Karl Marx

                                                              

    Karl Marx foi um pensador do século XIX. Um dos primeiros a criticar o modelo democrático que estava ascendendo aos poderes e dando fim as monarquias absolutistas européias. Teve como grande companheiro em seus livros e outros trabalhos, Frederich Engels.

    Sua ideia mais conhecida é o Comunismo, todavia, Marx teve influência em diversos pontos da sociedade. Foi muito influente no século XIX, sendo usados seus pensamentos em diversas revoluções pelo mundo.

           

A história para Marx

 

    Começarei falando do pensador que pode ser considerado o “pai” de Marx na filosofia, Hegel. Este criou um pensamento de que a história é movida pela dialética. O que significa isso? A dialética consiste em discordâncias, oposições e contradições.

    Então chegamos ao primeiro ponto do pensamento marxista, o materialismo dialético, isto é, a dialética dentro de um bem humano.
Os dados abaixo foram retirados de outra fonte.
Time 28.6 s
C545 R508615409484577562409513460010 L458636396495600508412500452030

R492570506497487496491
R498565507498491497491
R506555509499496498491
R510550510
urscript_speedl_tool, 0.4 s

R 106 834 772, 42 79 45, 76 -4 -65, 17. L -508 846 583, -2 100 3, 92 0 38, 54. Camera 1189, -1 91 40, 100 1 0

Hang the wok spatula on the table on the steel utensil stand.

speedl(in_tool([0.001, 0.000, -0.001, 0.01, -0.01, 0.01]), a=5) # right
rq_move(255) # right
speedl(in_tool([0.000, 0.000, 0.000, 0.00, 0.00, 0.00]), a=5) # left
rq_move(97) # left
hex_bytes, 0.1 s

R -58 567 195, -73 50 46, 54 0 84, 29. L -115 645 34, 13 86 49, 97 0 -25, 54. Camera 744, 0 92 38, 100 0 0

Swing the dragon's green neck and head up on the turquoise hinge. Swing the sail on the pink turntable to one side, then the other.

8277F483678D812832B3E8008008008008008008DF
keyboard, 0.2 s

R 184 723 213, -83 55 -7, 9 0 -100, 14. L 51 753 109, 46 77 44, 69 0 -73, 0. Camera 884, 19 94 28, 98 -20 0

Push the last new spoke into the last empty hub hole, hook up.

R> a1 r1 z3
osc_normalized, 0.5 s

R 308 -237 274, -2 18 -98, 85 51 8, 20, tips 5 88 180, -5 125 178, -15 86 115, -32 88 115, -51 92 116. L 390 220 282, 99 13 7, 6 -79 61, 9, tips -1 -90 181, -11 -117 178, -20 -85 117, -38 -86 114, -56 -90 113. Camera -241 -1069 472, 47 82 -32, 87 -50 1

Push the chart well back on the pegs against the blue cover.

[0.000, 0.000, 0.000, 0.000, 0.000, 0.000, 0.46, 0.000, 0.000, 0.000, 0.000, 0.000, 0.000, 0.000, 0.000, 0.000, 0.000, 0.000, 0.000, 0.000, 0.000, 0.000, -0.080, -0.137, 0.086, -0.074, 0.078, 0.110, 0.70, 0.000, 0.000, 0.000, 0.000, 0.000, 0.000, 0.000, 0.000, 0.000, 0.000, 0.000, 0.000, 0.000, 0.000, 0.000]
Podemos dizer assim que para Marx, esta materialização da dialética são as revoluções – Marx usa a frase “As revoluções são a locomotiva da história”.

    Ainda dentro da história, encontramos outro ponto da ideia com outra frase feita por ele: “A história da sociedade até aos nossos dias é a história da luta de classes”. Vemos nisso que a história possui um fim, que seria quando acabassem todas as classes sociais.

 

A crítica ao Capitalismo

 

    Esta crítica pode ser iniciada a partir de sua discordância frente John Locke. O mesmo dizia que existiam leis naturais do ser humano que são imutáveis. Já Marx dizia que isto era fruto do Capitalismo e era mentira que elas sempre existiram.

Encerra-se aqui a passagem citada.